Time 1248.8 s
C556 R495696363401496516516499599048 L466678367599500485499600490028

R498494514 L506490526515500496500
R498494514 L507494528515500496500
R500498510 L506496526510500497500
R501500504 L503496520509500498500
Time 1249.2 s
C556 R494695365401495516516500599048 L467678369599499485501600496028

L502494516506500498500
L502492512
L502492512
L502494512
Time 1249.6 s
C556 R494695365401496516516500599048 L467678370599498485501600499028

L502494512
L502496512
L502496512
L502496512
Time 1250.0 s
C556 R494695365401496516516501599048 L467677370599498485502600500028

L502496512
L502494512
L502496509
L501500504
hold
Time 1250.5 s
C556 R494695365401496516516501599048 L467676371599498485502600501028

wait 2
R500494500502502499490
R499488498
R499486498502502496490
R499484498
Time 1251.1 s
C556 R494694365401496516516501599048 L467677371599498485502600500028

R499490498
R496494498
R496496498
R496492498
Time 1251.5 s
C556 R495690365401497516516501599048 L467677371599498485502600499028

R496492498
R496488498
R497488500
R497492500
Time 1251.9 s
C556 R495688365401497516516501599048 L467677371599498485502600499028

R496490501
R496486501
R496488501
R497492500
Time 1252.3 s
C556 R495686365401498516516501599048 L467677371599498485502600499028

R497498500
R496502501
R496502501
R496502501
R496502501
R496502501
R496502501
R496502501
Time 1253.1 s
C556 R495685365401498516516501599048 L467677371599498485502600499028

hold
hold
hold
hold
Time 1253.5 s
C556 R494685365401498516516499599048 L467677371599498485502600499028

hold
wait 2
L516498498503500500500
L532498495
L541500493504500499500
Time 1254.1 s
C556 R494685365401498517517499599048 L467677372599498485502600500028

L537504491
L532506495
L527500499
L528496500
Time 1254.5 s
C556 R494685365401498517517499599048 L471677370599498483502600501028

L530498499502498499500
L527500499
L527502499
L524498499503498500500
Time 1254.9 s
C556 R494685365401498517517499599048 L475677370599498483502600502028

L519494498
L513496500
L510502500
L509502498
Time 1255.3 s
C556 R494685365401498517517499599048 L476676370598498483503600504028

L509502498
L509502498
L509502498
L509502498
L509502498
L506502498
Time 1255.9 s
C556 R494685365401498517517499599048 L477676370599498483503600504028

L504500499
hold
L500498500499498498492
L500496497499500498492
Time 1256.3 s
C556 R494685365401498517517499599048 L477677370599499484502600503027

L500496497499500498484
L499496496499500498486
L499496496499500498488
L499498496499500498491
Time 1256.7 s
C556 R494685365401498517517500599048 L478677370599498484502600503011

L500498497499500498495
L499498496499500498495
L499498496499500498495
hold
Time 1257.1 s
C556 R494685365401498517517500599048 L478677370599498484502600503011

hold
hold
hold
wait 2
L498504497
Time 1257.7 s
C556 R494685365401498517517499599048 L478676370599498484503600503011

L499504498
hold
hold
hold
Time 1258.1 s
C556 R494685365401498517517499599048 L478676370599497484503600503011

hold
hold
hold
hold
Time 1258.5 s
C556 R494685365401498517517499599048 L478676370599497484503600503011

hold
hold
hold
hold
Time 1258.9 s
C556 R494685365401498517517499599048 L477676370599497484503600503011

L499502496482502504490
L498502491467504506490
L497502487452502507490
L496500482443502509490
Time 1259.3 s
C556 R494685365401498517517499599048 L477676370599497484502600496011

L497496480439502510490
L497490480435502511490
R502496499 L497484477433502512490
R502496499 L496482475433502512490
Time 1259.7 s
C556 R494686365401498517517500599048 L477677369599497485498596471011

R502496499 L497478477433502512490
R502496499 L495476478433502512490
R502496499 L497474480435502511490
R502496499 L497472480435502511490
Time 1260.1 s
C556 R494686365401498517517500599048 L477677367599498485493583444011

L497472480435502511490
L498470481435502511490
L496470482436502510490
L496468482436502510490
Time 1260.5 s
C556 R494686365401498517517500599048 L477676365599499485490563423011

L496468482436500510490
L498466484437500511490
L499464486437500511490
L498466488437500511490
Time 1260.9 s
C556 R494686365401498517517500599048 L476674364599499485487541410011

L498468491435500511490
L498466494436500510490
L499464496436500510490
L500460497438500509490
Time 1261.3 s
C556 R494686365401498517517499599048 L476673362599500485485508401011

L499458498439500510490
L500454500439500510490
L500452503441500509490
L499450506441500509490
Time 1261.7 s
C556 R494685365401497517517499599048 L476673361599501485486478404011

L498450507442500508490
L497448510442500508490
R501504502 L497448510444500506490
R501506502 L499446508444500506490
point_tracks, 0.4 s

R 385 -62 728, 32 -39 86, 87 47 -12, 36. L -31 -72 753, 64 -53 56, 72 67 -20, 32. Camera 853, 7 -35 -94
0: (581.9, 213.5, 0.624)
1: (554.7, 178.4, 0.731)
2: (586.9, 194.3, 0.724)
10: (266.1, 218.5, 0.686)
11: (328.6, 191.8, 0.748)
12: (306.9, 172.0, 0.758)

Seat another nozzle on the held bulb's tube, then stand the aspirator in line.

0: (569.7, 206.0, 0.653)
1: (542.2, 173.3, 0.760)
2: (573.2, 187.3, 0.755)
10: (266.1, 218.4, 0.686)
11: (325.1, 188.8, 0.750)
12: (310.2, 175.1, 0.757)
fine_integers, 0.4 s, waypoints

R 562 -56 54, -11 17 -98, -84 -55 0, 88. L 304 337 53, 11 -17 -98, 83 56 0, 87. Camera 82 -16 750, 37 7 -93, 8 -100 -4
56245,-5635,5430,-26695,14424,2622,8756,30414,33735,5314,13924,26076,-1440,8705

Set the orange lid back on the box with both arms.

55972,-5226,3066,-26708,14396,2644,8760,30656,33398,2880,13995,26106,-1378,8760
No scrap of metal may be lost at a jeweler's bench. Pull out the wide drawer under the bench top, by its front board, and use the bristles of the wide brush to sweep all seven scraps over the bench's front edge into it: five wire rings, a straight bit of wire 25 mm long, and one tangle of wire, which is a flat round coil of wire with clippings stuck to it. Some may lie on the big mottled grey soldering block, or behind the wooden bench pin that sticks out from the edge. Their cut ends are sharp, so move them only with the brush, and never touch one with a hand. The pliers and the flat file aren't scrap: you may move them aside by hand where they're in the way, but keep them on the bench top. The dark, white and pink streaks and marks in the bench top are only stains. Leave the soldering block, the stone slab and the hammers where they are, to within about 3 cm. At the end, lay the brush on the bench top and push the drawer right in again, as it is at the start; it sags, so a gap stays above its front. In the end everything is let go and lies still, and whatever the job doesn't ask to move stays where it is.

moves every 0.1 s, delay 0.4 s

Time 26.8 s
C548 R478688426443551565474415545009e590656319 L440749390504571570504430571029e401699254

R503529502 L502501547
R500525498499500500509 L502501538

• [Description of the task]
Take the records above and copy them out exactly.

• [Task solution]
Time 1248.8 s
C556 R495696363401496516516499599048 L466678367599500485499600490028

R498494514 L506490526515500496500
R498494514 L507494528515500496500
R500498510 L506496526510500497500
R501500504 L503496520509500498500
Time 1249.2 s
C556 R494695365401495516516500599048 L467678369599499485501600496028

L502494516506500498500
L502492512
L502492512
L502494512
Time 1249.6 s
C556 R494695365401496516516500599048 L467678370599498485501600499028

L502494512
L502496512
L502496512
L502496512
Time 1250.0 s
C556 R494695365401496516516501599048 L467677370599498485502600500028

L502496512
L502494512
L502496509
L501500504
hold
Time 1250.5 s
C556 R494695365401496516516501599048 L467676371599498485502600501028

wait 2
R500494500502502499490
R499488498
R499486498502502496490
R499484498
Time 1251.1 s
C556 R494694365401496516516501599048 L467677371599498485502600500028

R499490498
R496494498
R496496498
R496492498
Time 1251.5 s
C556 R495690365401497516516501599048 L467677371599498485502600499028

R496492498
R496488498
R497488500
R497492500
Time 1251.9 s
C556 R495688365401497516516501599048 L467677371599498485502600499028

R496490501
R496486501
R496488501
R497492500
Time 1252.3 s
C556 R495686365401498516516501599048 L467677371599498485502600499028

R497498500
R496502501
R496502501
R496502501
R496502501
R496502501
R496502501
R496502501
Time 1253.1 s
C556 R495685365401498516516501599048 L467677371599498485502600499028

hold
hold
hold
hold
Time 1253.5 s
C556 R494685365401498516516499599048 L467677371599498485502600499028

hold
wait 2
L516498498503500500500
L532498495
L541500493504500499500
Time 1254.1 s
C556 R494685365401498517517499599048 L467677372599498485502600500028

L537504491
L532506495
L527500499
L528496500
Time 1254.5 s
C556 R494685365401498517517499599048 L471677370599498483502600501028

L530498499502498499500
L527500499
L527502499
L524498499503498500500
Time 1254.9 s
C556 R494685365401498517517499599048 L475677370599498483502600502028

L519494498
L513496500
L510502500
L509502498
Time 1255.3 s
C556 R494685365401498517517499599048 L476676370598498483503600504028

L509502498
L509502498
L509502498
L509502498
L509502498
L506502498
Time 1255.9 s
C556 R494685365401498517517499599048 L477676370599498483503600504028

L504500499
hold
L500498500499498498492
L500496497499500498492
Time 1256.3 s
C556 R494685365401498517517499599048 L477677370599499484502600503027

L500496497499500498484
L499496496499500498486
L499496496499500498488
L499498496499500498491
Time 1256.7 s
C556 R494685365401498517517500599048 L478677370599498484502600503011

L500498497499500498495
L499498496499500498495
L499498496499500498495
hold
Time 1257.1 s
C556 R494685365401498517517500599048 L478677370599498484502600503011

hold
hold
hold
wait 2
L498504497
Time 1257.7 s
C556 R494685365401498517517499599048 L478676370599498484503600503011

L499504498
hold
hold
hold
Time 1258.1 s
C556 R494685365401498517517499599048 L478676370599497484503600503011

hold
hold
hold
hold
Time 1258.5 s
C556 R494685365401498517517499599048 L478676370599497484503600503011

hold
hold
hold
hold
Time 1258.9 s
C556 R494685365401498517517499599048 L477676370599497484503600503011

L499502496482502504490
L498502491467504506490
L497502487452502507490
L496500482443502509490
Time 1259.3 s
C556 R494685365401498517517499599048 L477676370599497484502600496011

L497496480439502510490
L497490480435502511490
R502496499 L497484477433502512490
R502496499 L496482475433502512490
Time 1259.7 s
C556 R494686365401498517517500599048 L477677369599497485498596471011

R502496499 L497478477433502512490
R502496499 L495476478433502512490
R502496499 L497474480435502511490
R502496499 L497472480435502511490
Time 1260.1 s
C556 R494686365401498517517500599048 L477677367599498485493583444011

L497472480435502511490
L498470481435502511490
L496470482436502510490
L496468482436502510490
Time 1260.5 s
C556 R494686365401498517517500599048 L477676365599499485490563423011

L496468482436500510490
L498466484437500511490
L499464486437500511490
L498466488437500511490
Time 1260.9 s
C556 R494686365401498517517500599048 L476674364599499485487541410011

L498468491435500511490
L498466494436500510490
L499464496436500510490
L500460497438500509490
Time 1261.3 s
C556 R494686365401498517517499599048 L476673362599500485485508401011

L499458498439500510490
L500454500439500510490
L500452503441500509490
L499450506441500509490
Time 1261.7 s
C556 R494685365401497517517499599048 L476673361599501485486478404011

L498450507442500508490
L497448510442500508490
R501504502 L497448510444500506490
R501506502 L499446508444500506490
point_tracks, 0.4 s

R 385 -62 728, 32 -39 86, 87 47 -12, 36. L -31 -72 753, 64 -53 56, 72 67 -20, 32. Camera 853, 7 -35 -94
0: (581.9, 213.5, 0.624)
1: (554.7, 178.4, 0.731)
2: (586.9, 194.3, 0.724)
10: (266.1, 218.5, 0.686)
11: (328.6, 191.8, 0.748)
12: (306.9, 172.0, 0.758)

Seat another nozzle on the held bulb's tube, then stand the aspirator in line.

0: (569.7, 206.0, 0.653)
1: (542.2, 173.3, 0.760)
2: (573.2, 187.3, 0.755)
10: (266.1, 218.4, 0.686)
11: (325.1, 188.8, 0.750)
12: (310.2, 175.1, 0.757)
fine_integers, 0.4 s, waypoints

R 562 -56 54, -11 17 -98, -84 -55 0, 88. L 304 337 53, 11 -17 -98, 83 56 0, 87. Camera 82 -16 750, 37 7 -93, 8 -100 -4
56245,-5635,5430,-26695,14424,2622,8756,30414,33735,5314,13924,26076,-1440,8705

Set the orange lid back on the box with both arms.

55972,-5226,3066,-26708,14396,2644,8760,30656,33398,2880,13995,26106,-1378,8760
No scrap of metal may be lost at a jeweler's bench. Pull out the wide drawer under the bench top, by its front board, and use the bristles of the wide brush to sweep all seven scraps over the bench's front edge into it: five wire rings, a straight bit of wire 25 mm long, and one tangle of wire, which is a flat round coil of wire with clippings stuck to it. Some may lie on the big mottled grey soldering block, or behind the wooden bench pin that sticks out from the edge. Their cut ends are sharp, so move them only with the brush, and never touch one with a hand. The pliers and the flat file aren't scrap: you may move them aside by hand where they're in the way, but keep them on the bench top. The dark, white and pink streaks and marks in the bench top are only stains. Leave the soldering block, the stone slab and the hammers where they are, to within about 3 cm. At the end, lay the brush on the bench top and push the drawer right in again, as it is at the start; it sags, so a gap stays above its front. In the end everything is let go and lies still, and whatever the job doesn't ask to move stays where it is.

moves every 0.1 s, delay 0.4 s

Time 26.8 s
C548 R478688426443551565474415545009e590656319 L440749390504571570504430571029e401699254

R503529502 L502501547
R500525498499500500509 L502501538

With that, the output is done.